На его лице сначала сформировалось кислое выражение, которое эластично стало перетекать в какую-то озабоченность или даже тревогу, но говорил он, не напрягаясь, скорее безыскусственно:
— Я часто бываю заграницей и считаю — да! Евросоюз, с одной стороны, желанно свободная зона. С другой же, (что невообразимо!) подчас особенно в некоторых наиважнейших для человечества вопросах — ультраанархическая. Почитай убивающая рассудочность вседозволенностью. С её толерантностью бляха-муха! Естественно, многие замечательные новшества перекочёвывают к нам оттуда. И это радует. Но случаются и такие изыски, которых я бы не хотел встречать у нас.
Успокоившись новой темой, Иван Иванович теперь просветлел и уже выражался безо всякой нервозности:
— В позапрошлом году я был в Швейцарии. В Цюрихе. И вообразите себе, с чем мне довелось там однова соприкоснуться. Тогда, после конференции, я вздумал прогуляться по парку, благо он располагался поблизости. Тёпленько, солнышко светит! И, как вы думаете, что ж я там усмотрел? У нас такого (что выше всяческих похвал!) увидеть не удосужишься. Так вот прогуливаюсь я, значит, и вижу кругом фонтанчика лавочки и на них, как обыкновенно, парочки. И что ж тут такого оригинального или постыдного? — спросите вы. Отвечу. Парочки-то гомогенные. Сплошь да рядом, прилюдно, при бегающих повсюду детках, без всякого стеснения лобызаются, милуются здоровенные, волосатые мужичищи … ну и дамочки, разумеется, не отстают. Ох, как было противно!
В сердцах он бухнул себя пару раз кулаком в грудь и с неприязнью забасил:
— А ведь таким образом не далеко дойти и до подобных семей. Стоит лишь узаконить такие браки, как непременно эти новые ячейки общества захотят усыновлять, удочерять детей. А это уже простите, тарабарщина! Если такая «семья» сама не способна воспроизводить потомство, так и нечего коверкать чужих малюток. Чем же они провинились перед человечеством, что какие-то обличённые властью господа, соизволят их передать на воспитание психически больным людям? И европейцы нас ещё учат жить. Да курам на смех! Тошнотворно.
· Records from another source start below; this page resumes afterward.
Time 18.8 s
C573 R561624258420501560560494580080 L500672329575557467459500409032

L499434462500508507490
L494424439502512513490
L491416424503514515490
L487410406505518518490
Ответом безмолвие и всё тот же чеканный перестук. Вдруг раздалось туканье в дверь, и сразу же дверь откатилась. В образовавшийся проём просунулось личико деловой и сосредоточенной проводницы. Служащая объявила, что поезд приближается к границе Украины. Вкратце уведомила, чтобы все заблаговременно готовили документы, товаробагаж и «вобче, приготовлялись к таможенному досмотру». У Егора Александровича по непонятным причинам последние полчаса крутило черево. В брюхе творились какие-то вызывающие неудобства симптомы, угнетая его. Напряжно подташнивало, прослеживался метеоризм, который обострялся. Наконец в желудочно-кишечном тракте отчетливее начинали появляться жуткие рези. Он припомнил и сообразил — с чего бы это вдруг. Причиной тому та злополучная пара пирожков, которые он удосужился купить перед самым прибытием поезда в привокзальном ларьке, ещё в Калуге. Вот чуял же, что добром такое опрометчивое «молодечество» не закончится, а всё одно съел — проглот! Слопал, чтобы «червячка заморить». А ить ничего были — вкусные. Настоящие были — мясные. Правда, мясо — неизвестно какого животного, но однозначно мясные. Теперь можно не сомневаться, что они были далеко не свежими, а это, стало быть, может прихватить живот, разразиться понос …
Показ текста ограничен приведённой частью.